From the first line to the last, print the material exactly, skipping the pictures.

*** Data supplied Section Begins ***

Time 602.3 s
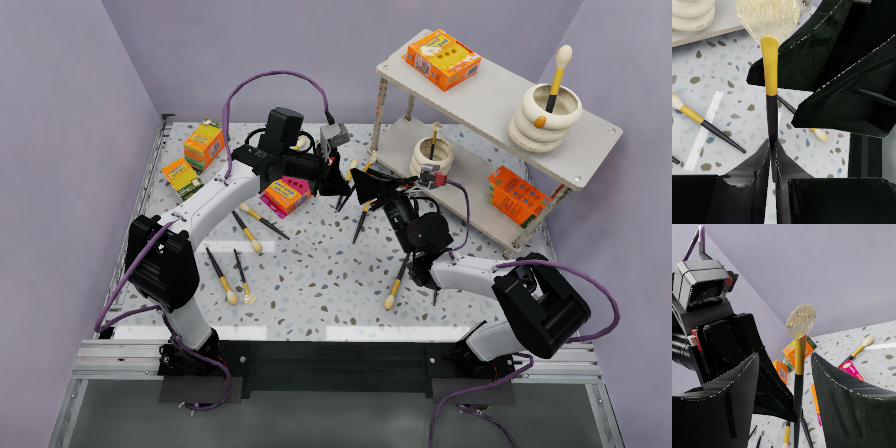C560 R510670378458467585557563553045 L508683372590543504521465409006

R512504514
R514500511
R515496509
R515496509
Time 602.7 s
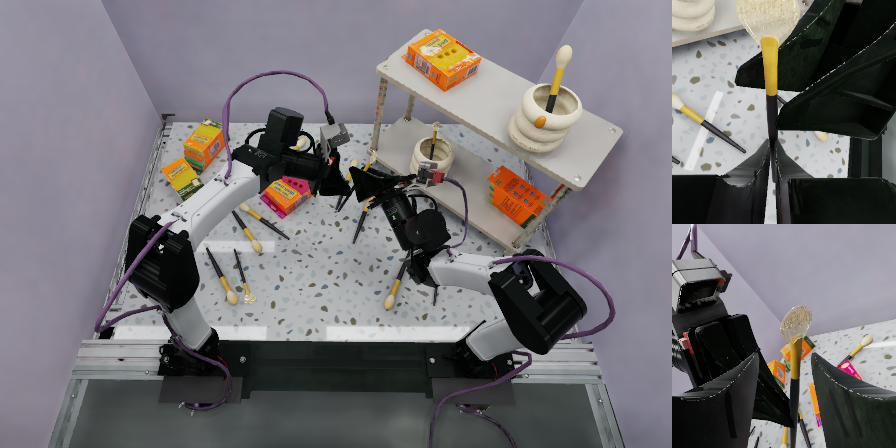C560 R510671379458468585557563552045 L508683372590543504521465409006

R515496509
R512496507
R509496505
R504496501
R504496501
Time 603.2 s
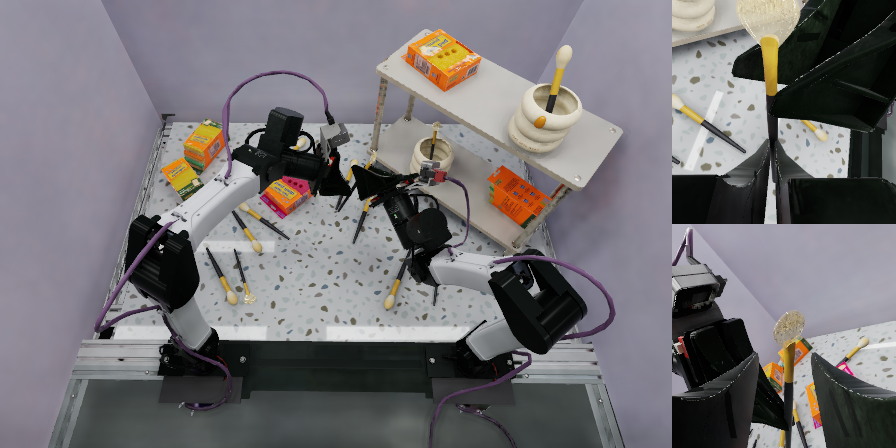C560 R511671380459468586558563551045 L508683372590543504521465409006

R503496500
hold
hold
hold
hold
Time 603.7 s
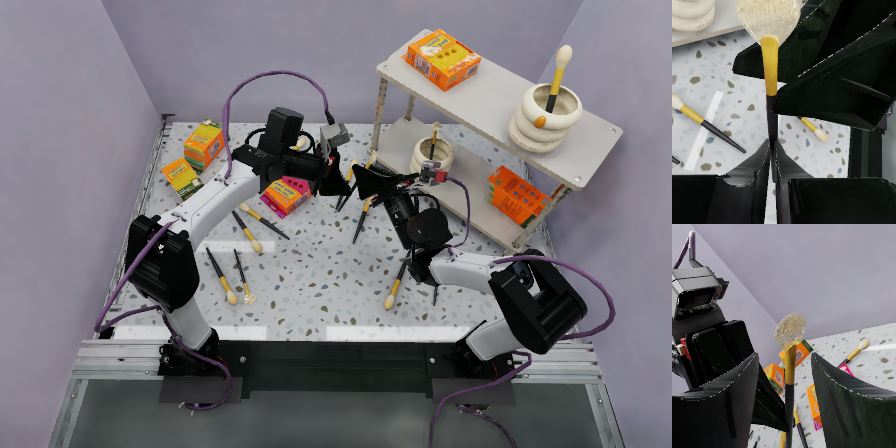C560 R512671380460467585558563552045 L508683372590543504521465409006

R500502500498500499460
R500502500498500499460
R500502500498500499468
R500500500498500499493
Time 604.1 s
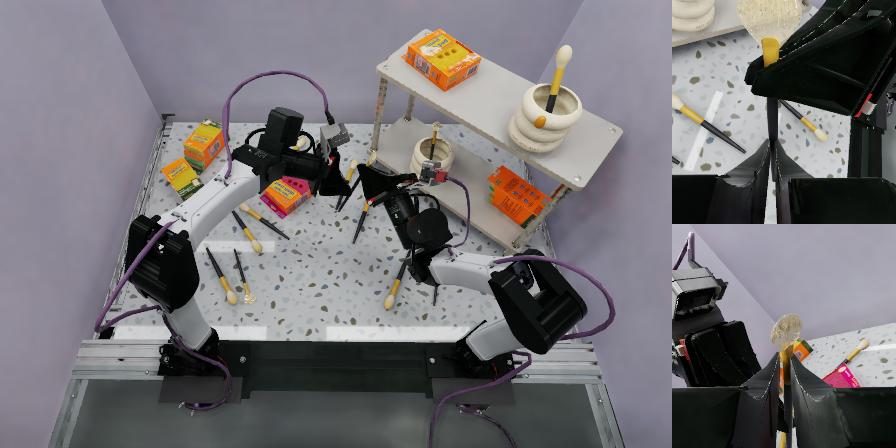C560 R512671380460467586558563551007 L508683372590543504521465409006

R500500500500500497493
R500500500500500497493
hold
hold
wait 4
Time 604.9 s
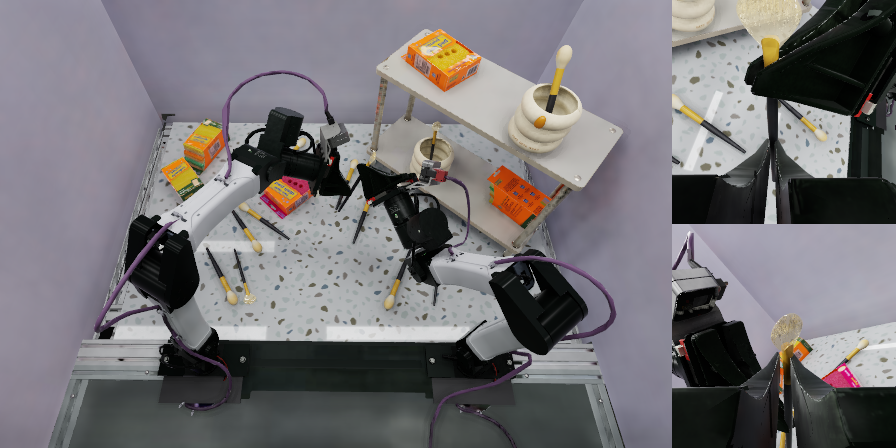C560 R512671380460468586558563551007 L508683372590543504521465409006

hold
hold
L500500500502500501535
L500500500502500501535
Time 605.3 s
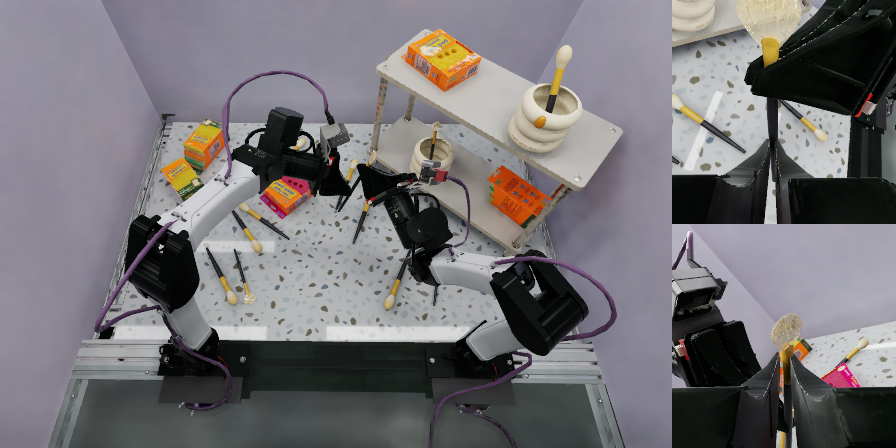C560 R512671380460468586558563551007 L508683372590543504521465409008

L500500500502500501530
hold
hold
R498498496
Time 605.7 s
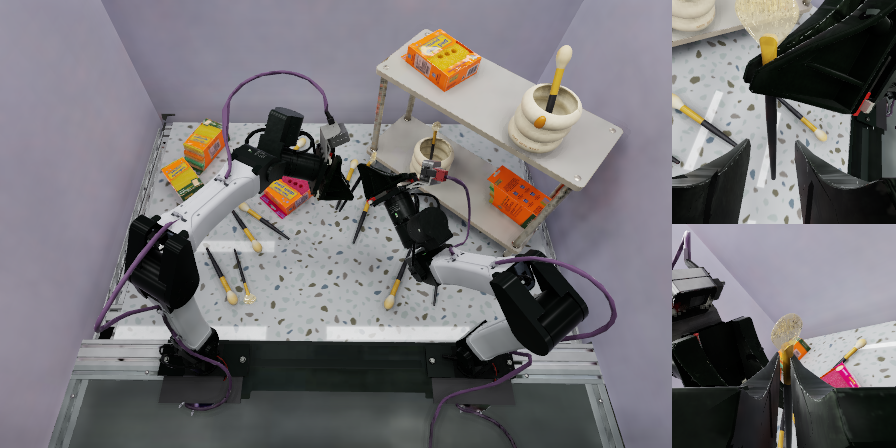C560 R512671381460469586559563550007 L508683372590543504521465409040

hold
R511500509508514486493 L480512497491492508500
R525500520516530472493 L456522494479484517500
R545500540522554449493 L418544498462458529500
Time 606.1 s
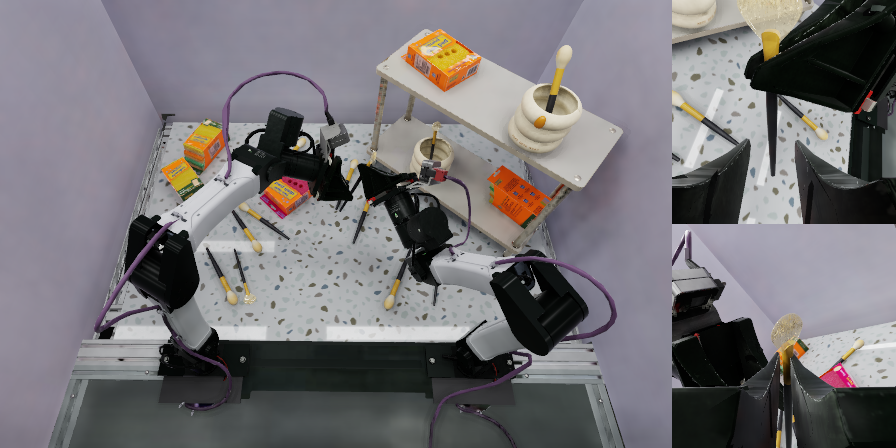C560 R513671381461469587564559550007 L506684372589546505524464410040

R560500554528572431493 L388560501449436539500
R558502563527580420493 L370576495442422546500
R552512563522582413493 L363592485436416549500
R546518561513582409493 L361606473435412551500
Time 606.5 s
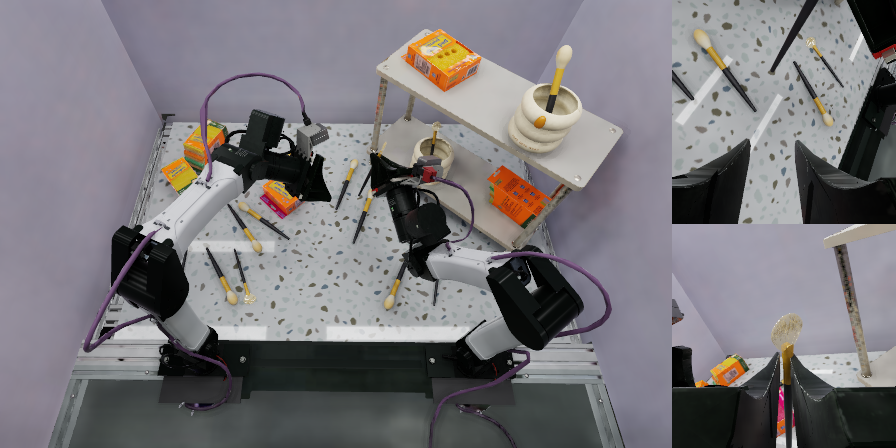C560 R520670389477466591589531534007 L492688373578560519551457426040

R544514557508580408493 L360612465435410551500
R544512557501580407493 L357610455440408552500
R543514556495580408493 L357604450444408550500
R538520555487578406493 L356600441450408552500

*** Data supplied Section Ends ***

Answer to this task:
Time 602.3 s
C560 R510670378458467585557563553045 L508683372590543504521465409006

R512504514
R514500511
R515496509
R515496509
Time 602.7 s
C560 R510671379458468585557563552045 L508683372590543504521465409006

R515496509
R512496507
R509496505
R504496501
R504496501
Time 603.2 s
C560 R511671380459468586558563551045 L508683372590543504521465409006

R503496500
hold
hold
hold
hold
Time 603.7 s
C560 R512671380460467585558563552045 L508683372590543504521465409006

R500502500498500499460
R500502500498500499460
R500502500498500499468
R500500500498500499493
Time 604.1 s
C560 R512671380460467586558563551007 L508683372590543504521465409006

R500500500500500497493
R500500500500500497493
hold
hold
wait 4
Time 604.9 s
C560 R512671380460468586558563551007 L508683372590543504521465409006

hold
hold
L500500500502500501535
L500500500502500501535
Time 605.3 s
C560 R512671380460468586558563551007 L508683372590543504521465409008

L500500500502500501530
hold
hold
R498498496
Time 605.7 s
C560 R512671381460469586559563550007 L508683372590543504521465409040

hold
R511500509508514486493 L480512497491492508500
R525500520516530472493 L456522494479484517500
R545500540522554449493 L418544498462458529500
Time 606.1 s
C560 R513671381461469587564559550007 L506684372589546505524464410040

R560500554528572431493 L388560501449436539500
R558502563527580420493 L370576495442422546500
R552512563522582413493 L363592485436416549500
R546518561513582409493 L361606473435412551500
Time 606.5 s
C560 R520670389477466591589531534007 L492688373578560519551457426040

R544514557508580408493 L360612465435410551500
R544512557501580407493 L357610455440408552500
R543514556495580408493 L357604450444408550500
R538520555487578406493 L356600441450408552500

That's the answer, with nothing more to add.